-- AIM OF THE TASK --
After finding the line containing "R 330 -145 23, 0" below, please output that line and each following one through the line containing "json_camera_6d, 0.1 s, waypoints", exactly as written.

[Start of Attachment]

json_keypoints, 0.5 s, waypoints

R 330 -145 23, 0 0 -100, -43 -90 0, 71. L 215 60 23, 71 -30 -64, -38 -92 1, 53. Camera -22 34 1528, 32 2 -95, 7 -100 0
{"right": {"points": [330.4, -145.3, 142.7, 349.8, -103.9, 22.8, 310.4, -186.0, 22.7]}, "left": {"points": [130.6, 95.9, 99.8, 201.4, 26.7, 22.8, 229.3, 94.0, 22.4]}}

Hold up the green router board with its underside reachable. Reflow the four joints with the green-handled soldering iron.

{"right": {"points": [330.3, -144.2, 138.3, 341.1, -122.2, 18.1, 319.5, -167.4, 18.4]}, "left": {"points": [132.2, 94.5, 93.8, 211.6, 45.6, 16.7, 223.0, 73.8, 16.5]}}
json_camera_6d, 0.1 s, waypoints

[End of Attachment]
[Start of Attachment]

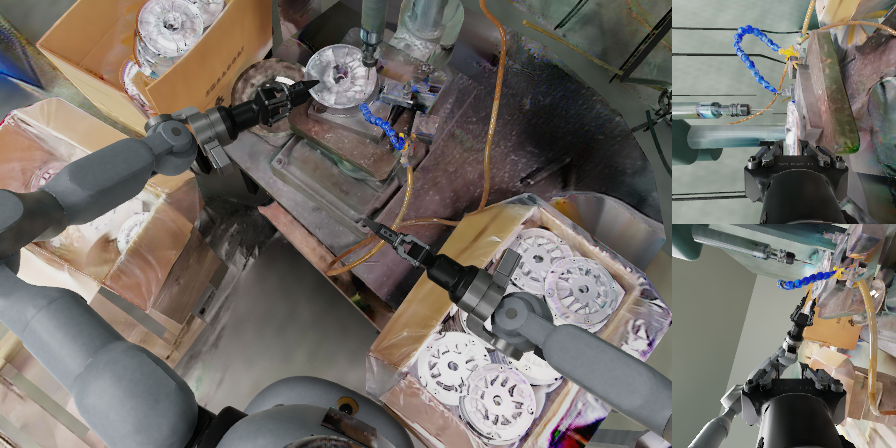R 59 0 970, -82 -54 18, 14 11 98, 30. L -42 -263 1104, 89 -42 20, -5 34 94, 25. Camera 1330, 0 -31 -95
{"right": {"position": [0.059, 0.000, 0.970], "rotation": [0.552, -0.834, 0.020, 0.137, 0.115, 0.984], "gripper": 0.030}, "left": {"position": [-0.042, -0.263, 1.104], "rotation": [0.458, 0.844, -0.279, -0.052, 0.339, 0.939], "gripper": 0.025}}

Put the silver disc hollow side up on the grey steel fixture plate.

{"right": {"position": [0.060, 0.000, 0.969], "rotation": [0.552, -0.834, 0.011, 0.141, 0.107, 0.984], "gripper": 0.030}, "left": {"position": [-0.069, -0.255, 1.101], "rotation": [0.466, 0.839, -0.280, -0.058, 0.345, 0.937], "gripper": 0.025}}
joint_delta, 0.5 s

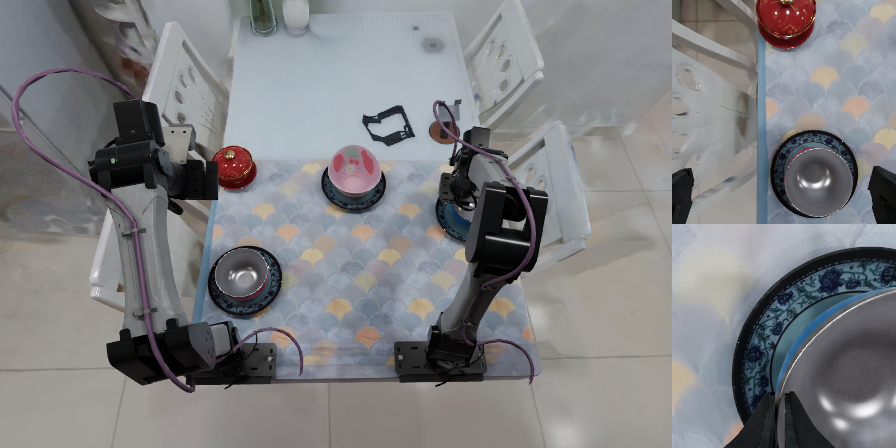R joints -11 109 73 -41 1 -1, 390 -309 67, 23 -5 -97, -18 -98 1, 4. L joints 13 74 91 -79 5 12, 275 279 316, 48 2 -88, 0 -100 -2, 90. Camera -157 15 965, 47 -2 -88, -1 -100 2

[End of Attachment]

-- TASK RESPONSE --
R 330 -145 23, 0 0 -100, -43 -90 0, 71. L 215 60 23, 71 -30 -64, -38 -92 1, 53. Camera -22 34 1528, 32 2 -95, 7 -100 0
{"right": {"points": [330.4, -145.3, 142.7, 349.8, -103.9, 22.8, 310.4, -186.0, 22.7]}, "left": {"points": [130.6, 95.9, 99.8, 201.4, 26.7, 22.8, 229.3, 94.0, 22.4]}}

Hold up the green router board with its underside reachable. Reflow the four joints with the green-handled soldering iron.

{"right": {"points": [330.3, -144.2, 138.3, 341.1, -122.2, 18.1, 319.5, -167.4, 18.4]}, "left": {"points": [132.2, 94.5, 93.8, 211.6, 45.6, 16.7, 223.0, 73.8, 16.5]}}
json_camera_6d, 0.1 s, waypoints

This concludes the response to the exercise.